To generate a key on your local machine

$ ssh-keygen

Hit enter all the way through and it will create a public and private key at

~/.ssh/id_rsa
~/.ssh/id_rsa.pub

You want to copy the public key (.pub file)

$ cat ~/.ssh/id_rsa.pub

Copy the entire output and add as an SSH key for Digital Ocean

Login To Your Server

If you setup SSH keys correctly the command below will let you right in. If you did not use SSH keys, it will ask for a password. This is the one that was mailed to you

$ ssh root@YOUR_SERVER_IP

Create a new user

It will ask for a password, use something secure. You can just hit enter through all the fields. I used the user "djangoadmin" but you can use anything

# adduser djangoadmin

Give root privileges

# usermod -aG sudo djangoadmin

SSH keys for the new user

Now we need to setup SSH keys for the new user. You will need to get them from your local machine

Exit the server

You need to copy the key from your local machine so either exit or open a new terminal

# exit

You can generate a different key if you want but we will use the same one so lets output it, select it and copy it

$ cat ~/.ssh/id_rsa.pub

Log back into the server

$ ssh root@YOUR_SERVER_IP

Add SSH key for new user

Navigate to the new users home folder and create a file at '.ssh/authorized_keys' and paste in the key

# cd /home/djangoadmin
# mkdir .ssh
# cd .ssh
# nano authorized_keys
Paste the key and hit "ctrl-x", hit "y" to save and "enter" to exit

Login as new user

You should now get let in as the new user

$ ssh djangoadmin@YOUR_SERVER_IP

Disable root login

# sudo nano /etc/ssh/sshd_config

Change the following

PermitRootLogin no
PasswordAuthentication no

Reload sshd service

# sudo systemctl reload sshd

Simple Firewall Setup

See which apps are registered with the firewall

# sudo ufw app list

Allow OpenSSH

### sudo ufw allow OpenSSH

Enable firewall

# sudo ufw enable

To check status

# sudo ufw status

We are now done with access and security and will move on to installing software

Software

Update packages

# sudo apt update
# sudo apt upgrade

Install Python 3, Postgres & NGINX

# sudo apt install python3-pip python3-dev libpq-dev postgresql postgresql-contrib nginx curl

Postgres Database & User Setup

# sudo -u postgres psql

You should now be logged into the pg shell

Create a database

CREATE DATABASE btre_prod;

Create user

CREATE USER dbadmin WITH PASSWORD 'abc123!';

Set default encoding, tansaction isolation scheme (Recommended from Django)

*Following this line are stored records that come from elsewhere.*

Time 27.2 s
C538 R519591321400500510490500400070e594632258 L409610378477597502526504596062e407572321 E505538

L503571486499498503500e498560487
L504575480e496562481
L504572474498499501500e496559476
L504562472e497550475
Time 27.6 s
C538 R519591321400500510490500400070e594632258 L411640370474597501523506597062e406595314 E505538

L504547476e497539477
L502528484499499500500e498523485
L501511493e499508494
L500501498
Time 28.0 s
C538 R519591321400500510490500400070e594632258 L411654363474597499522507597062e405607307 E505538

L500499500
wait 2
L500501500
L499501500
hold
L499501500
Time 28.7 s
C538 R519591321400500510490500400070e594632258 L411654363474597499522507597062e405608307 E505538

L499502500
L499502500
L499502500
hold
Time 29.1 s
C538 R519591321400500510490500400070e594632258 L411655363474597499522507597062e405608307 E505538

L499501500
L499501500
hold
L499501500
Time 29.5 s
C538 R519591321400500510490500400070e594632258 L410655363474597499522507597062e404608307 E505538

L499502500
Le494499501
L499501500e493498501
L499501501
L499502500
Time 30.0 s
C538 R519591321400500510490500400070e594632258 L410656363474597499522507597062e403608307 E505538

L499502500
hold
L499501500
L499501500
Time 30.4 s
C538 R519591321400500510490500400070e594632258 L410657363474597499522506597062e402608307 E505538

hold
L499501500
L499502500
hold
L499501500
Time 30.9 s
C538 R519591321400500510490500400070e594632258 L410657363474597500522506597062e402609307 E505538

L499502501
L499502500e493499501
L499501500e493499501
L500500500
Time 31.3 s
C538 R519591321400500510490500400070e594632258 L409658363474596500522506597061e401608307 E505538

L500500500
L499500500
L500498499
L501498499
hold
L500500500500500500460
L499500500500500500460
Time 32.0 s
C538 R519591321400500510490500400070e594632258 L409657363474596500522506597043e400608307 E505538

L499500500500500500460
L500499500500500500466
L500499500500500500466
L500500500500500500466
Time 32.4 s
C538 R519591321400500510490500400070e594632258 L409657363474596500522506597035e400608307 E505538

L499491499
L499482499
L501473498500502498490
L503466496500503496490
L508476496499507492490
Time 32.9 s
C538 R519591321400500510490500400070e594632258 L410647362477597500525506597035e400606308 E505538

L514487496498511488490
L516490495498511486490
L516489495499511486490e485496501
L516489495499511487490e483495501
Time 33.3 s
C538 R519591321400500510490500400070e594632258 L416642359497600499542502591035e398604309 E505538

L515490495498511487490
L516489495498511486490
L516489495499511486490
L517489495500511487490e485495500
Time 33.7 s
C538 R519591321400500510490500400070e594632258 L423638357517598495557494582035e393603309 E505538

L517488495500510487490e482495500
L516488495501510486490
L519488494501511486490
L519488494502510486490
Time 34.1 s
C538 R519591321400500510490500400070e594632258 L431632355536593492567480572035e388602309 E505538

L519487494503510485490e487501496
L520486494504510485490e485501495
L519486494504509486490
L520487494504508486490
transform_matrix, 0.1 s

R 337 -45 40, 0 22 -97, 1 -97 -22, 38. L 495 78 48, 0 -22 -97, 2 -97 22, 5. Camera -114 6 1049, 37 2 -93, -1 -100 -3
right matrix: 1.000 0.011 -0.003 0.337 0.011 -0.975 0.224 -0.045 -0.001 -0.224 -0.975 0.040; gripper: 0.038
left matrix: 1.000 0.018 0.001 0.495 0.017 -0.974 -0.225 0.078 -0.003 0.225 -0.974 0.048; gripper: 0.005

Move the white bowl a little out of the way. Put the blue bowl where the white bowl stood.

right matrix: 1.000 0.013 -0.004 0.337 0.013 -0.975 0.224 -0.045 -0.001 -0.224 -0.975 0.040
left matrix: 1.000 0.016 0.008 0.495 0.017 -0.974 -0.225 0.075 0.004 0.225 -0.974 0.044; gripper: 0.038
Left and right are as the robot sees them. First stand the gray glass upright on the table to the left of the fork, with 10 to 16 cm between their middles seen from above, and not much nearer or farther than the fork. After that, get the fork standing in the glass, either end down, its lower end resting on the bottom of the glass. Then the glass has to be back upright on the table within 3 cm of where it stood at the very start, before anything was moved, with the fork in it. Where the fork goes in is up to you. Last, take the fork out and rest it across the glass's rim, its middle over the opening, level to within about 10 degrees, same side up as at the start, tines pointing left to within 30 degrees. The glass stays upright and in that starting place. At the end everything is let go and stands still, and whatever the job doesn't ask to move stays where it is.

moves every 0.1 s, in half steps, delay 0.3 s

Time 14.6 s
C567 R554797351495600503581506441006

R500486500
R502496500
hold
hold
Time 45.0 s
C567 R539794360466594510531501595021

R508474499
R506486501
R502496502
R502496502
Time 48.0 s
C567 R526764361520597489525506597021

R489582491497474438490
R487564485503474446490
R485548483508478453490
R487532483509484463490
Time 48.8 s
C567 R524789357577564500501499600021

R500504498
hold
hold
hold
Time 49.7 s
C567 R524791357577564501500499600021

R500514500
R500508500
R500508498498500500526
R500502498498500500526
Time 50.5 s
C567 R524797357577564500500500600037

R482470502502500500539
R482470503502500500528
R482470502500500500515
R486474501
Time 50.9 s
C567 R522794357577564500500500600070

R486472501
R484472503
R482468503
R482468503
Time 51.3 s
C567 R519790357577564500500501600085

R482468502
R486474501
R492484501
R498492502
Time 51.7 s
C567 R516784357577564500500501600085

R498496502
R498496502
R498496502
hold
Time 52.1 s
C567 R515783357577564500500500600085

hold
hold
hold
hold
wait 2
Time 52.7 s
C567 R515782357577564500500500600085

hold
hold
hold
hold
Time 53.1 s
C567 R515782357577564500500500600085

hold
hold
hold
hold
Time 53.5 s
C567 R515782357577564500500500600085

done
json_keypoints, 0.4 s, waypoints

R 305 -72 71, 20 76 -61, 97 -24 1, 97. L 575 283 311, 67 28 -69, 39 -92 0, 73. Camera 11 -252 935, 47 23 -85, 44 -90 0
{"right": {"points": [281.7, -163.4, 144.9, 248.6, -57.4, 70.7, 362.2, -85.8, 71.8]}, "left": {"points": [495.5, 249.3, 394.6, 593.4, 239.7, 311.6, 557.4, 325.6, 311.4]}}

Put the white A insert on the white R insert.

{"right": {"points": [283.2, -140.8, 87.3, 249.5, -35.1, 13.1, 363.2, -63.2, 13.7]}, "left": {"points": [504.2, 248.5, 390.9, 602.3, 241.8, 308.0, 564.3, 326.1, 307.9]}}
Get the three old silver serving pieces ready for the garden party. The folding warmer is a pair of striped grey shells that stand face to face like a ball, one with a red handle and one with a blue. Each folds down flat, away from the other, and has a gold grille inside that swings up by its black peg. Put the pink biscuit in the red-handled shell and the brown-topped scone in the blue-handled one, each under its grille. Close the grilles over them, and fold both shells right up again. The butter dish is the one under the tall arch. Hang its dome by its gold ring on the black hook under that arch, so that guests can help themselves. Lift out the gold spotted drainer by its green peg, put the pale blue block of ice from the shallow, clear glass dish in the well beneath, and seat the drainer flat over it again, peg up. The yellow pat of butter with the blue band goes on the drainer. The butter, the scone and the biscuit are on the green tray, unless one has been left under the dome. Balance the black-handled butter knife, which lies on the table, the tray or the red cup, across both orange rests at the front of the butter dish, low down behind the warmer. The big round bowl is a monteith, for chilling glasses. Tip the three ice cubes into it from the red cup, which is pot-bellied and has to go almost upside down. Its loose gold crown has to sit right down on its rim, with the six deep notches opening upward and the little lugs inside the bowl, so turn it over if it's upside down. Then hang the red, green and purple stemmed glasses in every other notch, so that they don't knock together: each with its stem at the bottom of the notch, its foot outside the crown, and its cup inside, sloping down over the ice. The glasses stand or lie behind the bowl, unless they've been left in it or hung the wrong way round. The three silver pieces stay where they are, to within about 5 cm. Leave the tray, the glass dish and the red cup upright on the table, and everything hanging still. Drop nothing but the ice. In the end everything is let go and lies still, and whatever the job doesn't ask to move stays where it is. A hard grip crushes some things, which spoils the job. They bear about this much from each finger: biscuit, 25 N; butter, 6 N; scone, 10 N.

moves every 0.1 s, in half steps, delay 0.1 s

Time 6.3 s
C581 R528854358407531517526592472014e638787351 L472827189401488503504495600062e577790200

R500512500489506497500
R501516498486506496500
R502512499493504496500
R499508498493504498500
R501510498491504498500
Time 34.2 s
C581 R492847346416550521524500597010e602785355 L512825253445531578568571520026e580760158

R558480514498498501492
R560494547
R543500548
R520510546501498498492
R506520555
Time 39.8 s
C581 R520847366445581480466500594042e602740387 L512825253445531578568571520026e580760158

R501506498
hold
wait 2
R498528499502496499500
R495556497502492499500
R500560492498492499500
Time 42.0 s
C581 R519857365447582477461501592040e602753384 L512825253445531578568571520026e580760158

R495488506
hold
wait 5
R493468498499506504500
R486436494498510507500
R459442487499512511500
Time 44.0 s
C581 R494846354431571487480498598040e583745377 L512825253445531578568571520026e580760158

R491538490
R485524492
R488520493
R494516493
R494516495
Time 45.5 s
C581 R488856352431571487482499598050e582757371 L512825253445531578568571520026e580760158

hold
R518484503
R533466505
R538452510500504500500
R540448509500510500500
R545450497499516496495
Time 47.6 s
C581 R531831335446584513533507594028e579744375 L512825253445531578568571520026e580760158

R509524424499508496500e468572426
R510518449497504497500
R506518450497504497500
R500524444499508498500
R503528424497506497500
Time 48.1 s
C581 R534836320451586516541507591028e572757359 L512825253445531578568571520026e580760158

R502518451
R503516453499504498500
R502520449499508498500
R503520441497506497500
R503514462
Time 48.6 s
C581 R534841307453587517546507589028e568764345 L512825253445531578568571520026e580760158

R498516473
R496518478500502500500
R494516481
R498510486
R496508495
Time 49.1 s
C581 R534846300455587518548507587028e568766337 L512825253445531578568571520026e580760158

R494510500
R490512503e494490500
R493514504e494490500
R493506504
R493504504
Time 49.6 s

ALTER ROLE dbadmin SET client_encoding TO 'utf8';
ALTER ROLE dbadmin SET default_transaction_isolation TO 'read committed';
ALTER ROLE dbadmin SET timezone TO 'UTC';

Give User access to database

GRANT ALL PRIVILEGES ON DATABASE btre_prod TO dbadmin;

Quit out of Postgres

\q

Vitrual Environment

You need to install the python3-venv package

# sudo apt install python3-venv

Create project directory

# mkdir pyapps
# cd pyapps

Create venv

# python3 -m venv ./venv

Activate the environment

# source venv/bin/activate

Git & Upload

Pip dependencies

From your local machine, create a requirements.txt with your app dependencies. Make sure you push this to your repo

$ pip freeze > requirements.txt

Create a new repo and push to it (you guys know how to do that)

Clone the project into the app folder on your server (Either HTTPS or setup SSH keys)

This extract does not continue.